“When the writing is slow or when I’m between projects, I pull on my boots and head to an art museum. Museums dilate us. Our job is to stay open and look—at this Rembrandt self-portrait, at this Rachel Whiteread casting, at this Kara Walker silhouette, at this Rothko color field. What happens as we look depends entirely on the looker and what is being looked at. But something inevitably happens—you love it and look more deeply, you hate it and wonder why, you remember something, your mood shifts, an image emerges, a line of thinking starts to lead you in an unexpected direction.
In this online exclusive we ask authors to share books, art, music, writing prompts, films—anything and everything—that has inspired them in their writing. We see this as a place for writers to turn to for ideas that will help feed their creative process.
“Translating poems from Korean or Russian into English really increases the molecules of sound and sense in my head, makes me feel more attuned. Yorkshire Gold tea when good coffee isn’t available, and many books and works of art and music work for me too. But sometimes, if things aren’t going well, I’ll start reading a book that I both truly admire and, for whatever reasons, can’t get engaged with. After reading for a while, my mind gets pitched into the perfect state for a new creative act. It feels cleansed.
“I listen to arpeggios when I need help moving along in my writing. An arpeggio is a musical chord drawn out, note by note, ascending or descending, like a spinning wheel of notes. Arpeggios slow down time, letting our ears isolate and identify each note in a chord. And yet, when you listen to fast tempo music that contains arpeggios, your ear doesn’t know exactly what to do. The notes are going quickly but the chords are moving slowly.
“When I can’t write, I write. I write without expectation. I sit down and make the tips of my fingers touch the cool keys of my laptop, feel the connection, and let the words fall out without judgment. I ask. I explore. I release. I figure I can throw it all away anyway. I write for nothing more than relief. I don’t worry about being stuck in my writing because it is the writing itself that unsticks me. It is the magic made from letting the words slide out, collect, gather, bounce off each other; the childhood game of word association. No rules other than keeping the words coming.

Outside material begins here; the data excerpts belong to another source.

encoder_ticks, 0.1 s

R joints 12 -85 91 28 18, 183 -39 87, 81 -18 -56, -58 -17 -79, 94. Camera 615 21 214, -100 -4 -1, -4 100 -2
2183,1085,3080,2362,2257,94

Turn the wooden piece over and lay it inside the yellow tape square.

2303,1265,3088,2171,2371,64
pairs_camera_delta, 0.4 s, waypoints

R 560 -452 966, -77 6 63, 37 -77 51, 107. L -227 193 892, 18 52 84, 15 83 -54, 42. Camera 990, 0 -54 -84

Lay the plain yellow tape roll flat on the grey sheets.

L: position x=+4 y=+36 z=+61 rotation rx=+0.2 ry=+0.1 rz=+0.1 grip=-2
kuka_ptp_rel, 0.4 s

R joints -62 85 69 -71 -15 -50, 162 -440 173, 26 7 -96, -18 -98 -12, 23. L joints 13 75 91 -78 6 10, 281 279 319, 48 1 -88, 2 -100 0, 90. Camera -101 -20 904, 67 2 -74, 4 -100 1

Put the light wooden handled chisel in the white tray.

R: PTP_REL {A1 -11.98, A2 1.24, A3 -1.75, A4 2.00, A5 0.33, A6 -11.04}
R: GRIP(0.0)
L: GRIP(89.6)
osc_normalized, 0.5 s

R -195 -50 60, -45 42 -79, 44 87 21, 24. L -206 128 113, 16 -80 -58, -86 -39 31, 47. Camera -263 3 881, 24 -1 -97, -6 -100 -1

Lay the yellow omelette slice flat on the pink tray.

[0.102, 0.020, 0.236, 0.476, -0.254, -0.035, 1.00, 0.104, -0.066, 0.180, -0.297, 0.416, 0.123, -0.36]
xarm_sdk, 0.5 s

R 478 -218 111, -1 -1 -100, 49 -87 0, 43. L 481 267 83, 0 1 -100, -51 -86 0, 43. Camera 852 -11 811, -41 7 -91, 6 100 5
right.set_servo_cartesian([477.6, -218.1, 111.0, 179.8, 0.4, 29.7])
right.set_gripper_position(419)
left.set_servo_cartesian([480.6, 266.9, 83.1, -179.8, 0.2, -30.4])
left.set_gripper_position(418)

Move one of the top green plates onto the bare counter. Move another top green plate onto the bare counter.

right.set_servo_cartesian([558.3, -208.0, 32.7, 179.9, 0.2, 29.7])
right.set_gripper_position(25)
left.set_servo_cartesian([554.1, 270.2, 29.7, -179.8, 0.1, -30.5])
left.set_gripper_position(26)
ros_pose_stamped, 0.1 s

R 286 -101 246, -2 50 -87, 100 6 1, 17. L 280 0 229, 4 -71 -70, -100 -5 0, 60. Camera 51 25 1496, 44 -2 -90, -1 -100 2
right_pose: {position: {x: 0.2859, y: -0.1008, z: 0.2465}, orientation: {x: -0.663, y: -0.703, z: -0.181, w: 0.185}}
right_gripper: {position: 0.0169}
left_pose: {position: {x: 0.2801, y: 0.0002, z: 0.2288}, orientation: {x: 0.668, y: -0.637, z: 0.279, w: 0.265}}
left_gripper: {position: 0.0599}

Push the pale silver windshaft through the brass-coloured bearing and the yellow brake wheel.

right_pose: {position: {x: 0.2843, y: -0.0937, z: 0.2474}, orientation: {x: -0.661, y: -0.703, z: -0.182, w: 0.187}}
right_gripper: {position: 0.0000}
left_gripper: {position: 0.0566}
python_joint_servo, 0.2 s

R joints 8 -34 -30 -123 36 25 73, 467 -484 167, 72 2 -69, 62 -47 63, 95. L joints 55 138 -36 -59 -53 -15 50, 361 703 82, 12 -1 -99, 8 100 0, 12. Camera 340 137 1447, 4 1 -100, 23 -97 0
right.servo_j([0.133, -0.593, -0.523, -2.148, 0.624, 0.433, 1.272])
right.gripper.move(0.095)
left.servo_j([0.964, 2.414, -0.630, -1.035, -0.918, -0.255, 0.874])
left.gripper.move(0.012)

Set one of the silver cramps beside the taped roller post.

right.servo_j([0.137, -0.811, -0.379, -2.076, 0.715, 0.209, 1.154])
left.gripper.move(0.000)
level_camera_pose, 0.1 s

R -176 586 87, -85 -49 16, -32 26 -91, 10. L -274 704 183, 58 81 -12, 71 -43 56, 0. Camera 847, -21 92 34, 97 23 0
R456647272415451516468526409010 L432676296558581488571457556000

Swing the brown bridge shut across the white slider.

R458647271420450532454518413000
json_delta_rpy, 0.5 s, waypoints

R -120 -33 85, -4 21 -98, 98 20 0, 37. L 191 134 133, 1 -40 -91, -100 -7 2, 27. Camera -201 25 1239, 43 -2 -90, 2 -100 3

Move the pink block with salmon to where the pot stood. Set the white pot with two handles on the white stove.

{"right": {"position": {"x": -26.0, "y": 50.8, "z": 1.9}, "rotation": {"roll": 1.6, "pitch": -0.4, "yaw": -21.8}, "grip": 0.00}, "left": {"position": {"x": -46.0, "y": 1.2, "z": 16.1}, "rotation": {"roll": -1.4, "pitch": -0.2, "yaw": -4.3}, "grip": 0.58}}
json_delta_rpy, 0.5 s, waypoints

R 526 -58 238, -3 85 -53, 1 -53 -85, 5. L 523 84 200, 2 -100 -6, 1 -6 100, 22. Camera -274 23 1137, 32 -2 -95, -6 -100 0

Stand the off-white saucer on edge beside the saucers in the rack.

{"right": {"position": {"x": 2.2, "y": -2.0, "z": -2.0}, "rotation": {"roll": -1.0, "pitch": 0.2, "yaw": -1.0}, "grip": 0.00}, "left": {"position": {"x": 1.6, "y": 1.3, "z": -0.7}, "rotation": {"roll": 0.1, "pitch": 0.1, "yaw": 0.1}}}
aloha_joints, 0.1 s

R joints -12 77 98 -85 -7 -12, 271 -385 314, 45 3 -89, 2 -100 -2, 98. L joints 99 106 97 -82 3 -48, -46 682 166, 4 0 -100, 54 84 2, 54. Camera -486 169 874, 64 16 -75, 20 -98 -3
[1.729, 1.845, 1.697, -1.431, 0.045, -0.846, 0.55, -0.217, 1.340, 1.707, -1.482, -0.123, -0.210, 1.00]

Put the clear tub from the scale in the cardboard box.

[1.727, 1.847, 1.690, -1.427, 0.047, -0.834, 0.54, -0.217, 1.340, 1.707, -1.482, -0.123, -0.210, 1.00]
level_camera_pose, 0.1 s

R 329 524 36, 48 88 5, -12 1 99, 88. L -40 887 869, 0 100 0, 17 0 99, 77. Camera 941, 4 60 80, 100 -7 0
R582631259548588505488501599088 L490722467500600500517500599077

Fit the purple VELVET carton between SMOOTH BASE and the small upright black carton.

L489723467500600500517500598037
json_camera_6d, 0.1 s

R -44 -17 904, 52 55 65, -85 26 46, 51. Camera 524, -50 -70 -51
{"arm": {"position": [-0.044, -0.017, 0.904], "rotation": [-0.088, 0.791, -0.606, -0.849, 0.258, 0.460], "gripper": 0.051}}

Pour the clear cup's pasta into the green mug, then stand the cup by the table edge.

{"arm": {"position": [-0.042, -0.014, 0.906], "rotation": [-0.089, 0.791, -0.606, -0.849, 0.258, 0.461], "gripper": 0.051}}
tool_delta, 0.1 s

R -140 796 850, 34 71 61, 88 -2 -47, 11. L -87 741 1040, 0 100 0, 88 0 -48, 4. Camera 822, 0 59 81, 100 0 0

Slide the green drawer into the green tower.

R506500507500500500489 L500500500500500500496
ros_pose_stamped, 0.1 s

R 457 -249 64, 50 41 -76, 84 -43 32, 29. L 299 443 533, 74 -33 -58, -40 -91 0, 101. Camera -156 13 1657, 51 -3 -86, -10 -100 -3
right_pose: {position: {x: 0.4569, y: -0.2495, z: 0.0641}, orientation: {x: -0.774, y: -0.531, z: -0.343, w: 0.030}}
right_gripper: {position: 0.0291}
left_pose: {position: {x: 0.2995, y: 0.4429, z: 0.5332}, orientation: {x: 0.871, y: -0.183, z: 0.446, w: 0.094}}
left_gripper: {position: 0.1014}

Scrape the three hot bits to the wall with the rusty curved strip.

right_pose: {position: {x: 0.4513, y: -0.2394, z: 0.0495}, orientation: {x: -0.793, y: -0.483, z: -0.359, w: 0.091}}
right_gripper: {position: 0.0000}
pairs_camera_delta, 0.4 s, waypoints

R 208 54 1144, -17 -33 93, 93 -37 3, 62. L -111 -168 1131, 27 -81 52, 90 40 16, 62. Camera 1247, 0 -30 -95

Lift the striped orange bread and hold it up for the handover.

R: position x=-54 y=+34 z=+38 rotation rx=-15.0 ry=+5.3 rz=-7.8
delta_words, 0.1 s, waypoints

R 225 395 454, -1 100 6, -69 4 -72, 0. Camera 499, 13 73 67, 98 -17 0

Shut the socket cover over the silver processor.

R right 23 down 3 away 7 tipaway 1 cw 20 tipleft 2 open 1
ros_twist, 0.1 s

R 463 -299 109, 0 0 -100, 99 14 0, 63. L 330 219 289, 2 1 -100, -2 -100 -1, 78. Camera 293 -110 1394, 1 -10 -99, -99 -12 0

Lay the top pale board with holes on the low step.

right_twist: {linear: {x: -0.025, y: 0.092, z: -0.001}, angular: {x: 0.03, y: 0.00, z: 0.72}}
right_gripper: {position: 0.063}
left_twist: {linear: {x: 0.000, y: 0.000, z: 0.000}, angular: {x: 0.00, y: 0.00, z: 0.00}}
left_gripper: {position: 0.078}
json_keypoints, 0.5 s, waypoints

“When I’m stuck or can’t make headway, I take a step back and reaffirm my commitment to this particular project. Am I really driven this way? Do I have something new to contribute? If yes, I take a few deep breaths to take this in and feel it. I may do a few restorative yoga poses. Child’s pose is so good for embodying humility toward the artistic process. I’ll then maybe cook a simple meal as the physicality of just making can often push my mind forward. Here’s my recipe for roasted potatoes: Slather cut yukon gold potatoes in olive oil and coconut oil.
“To be honest, writing can be a torturous affair. You have all of these emotions and scenes in your head, colorful and wordless. But when you write them down, in black and white, and look for a language, it often feels wrong. As if the translator between your head and your typing hands has failed. Or as Hemingway once said: ‘The first draft of anything is shit.’ I wish that had changed over the years, but it remains the same with every book, and for me the first draft is the most difficult.
“A few times a year, usually in the dead of winter, I’m overcome by a remarkably strong urge to simply disappear. I pack up my cats and computer, climb in the car, and head to my family’s summerhouse in Rhode Island, which I am fortunate to have, and where I often remain for weeks on end. Once there, I am absurdly habit-forming: I write from nine to three; take long, music-fueled walks along the river; write again from five to seven; and finally reward myself with red wine, dinner, and whatever TV show I’m currently immersed in.
“When I have writer’s block, I feel trapped in a small, airless box. When I watch movies, I feel free, so it only makes sense that I run to movies when I’m stuck. A few years ago, I decided to watch more classic and foreign films. I haven’t suffered significant writer’s block since. Sure, I get temporarily jammed from time to time. Who knows why? I suppose the blank page can be terrifying, and sometimes I don’t feel particularly brave. But great movies remind me that storytelling can be incredibly fun. Having fun is liberating. Liberation is freedom.
“I find that the most useful approach to getting seriously unstuck is to stop talking about the work completely. I do not mean to stop writing, or to stop showing up for a regular practice of writing. I mean to stop bringing it up in conversation, to stop answering questions about it, to stop describing or summarizing it transactionally, to stop seeking mirroring from others in relation to it, to stop letting others in on it (or the self out of it) completely. To enter into an airtight relationship with the questions and the uncertainties of the work.
“Every writer’s universe is a museum—there’s a permanent collection of concerns and obsessions and themes, then there are temporary rotating exhibitions, and then there are inventories of objects and curiosities that the writer has yet to employ. I led a writing exercise once where students listed the themes that pervade their work (their ‘permanent collection’), some present fixations or obsessions (their ‘rotating exhibitions’), and future topics they were interested in (their ‘inventory’).